Friday, January 25, 2008
In past eras, when an ad broad had a bad day, she'd duck into a smoky bar on the way home, puff a few chesterfields, knock back some martinis, then pour herself into a taxi feeling much, much better. (Though presumably much, much worse the next morning.)
How do ad broads today recover from a week as toxic as the one I just had? They treat themselves to qi gong massage, a therapeutic treatment that's been big in China for 3000 years. (A culture that definitely knows about stress.)
Qi Gong parlors aren't advertised (or regulated). In NYC, they're usually on the second floors of walk-ups. No frou-frou decor--massage tables are side by side, separated only by cloth curtains. (Not for prudes.) No Enya music. No terrycloth slippers. Not even appointments. Just several small women with hands of steel and unerring precision in knowing how to knead your troubles away. Next best thing is the price: about a dollar a minute. But tip well--they'll remember!

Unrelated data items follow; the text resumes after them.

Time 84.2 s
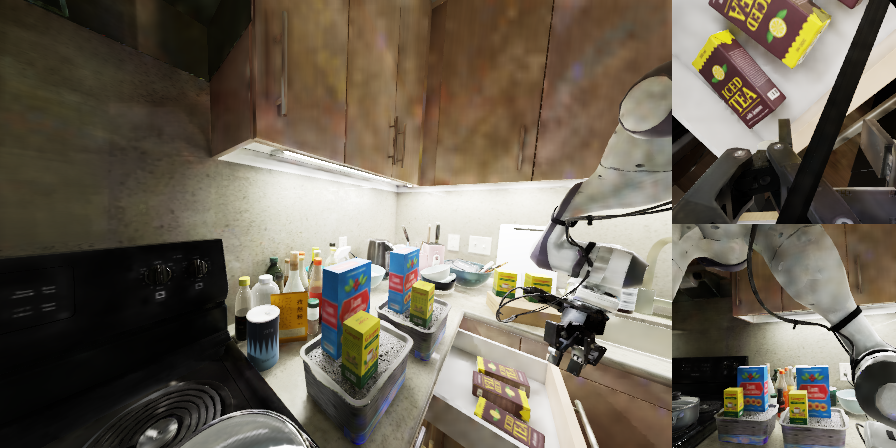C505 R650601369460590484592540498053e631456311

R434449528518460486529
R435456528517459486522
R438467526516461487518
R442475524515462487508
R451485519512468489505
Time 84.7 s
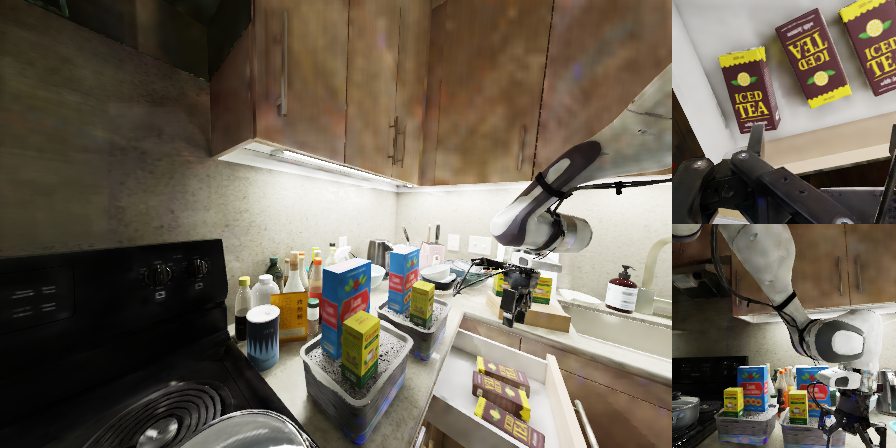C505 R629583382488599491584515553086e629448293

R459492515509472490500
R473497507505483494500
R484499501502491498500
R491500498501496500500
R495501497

Here's a list of a few in New York. The place I go to isn't on the list: it's 214 West 72nd where a sign promises (in twelve different typefaces) that qi gong smooths the process of delivering oxygen to the cells, reduces stress, improves bowel functioning, also alleviates chronic kidney disease, liver disease, lower back pain, myopia, obesity, neurasthenia, paralysis induced by external injury, retinopathy, rheumatism, sciatic neuralgia, sleeplessness, stress, ulcers, and peripheral vascular disease.
Obviously, no pesky DDMAC reviews required for this category.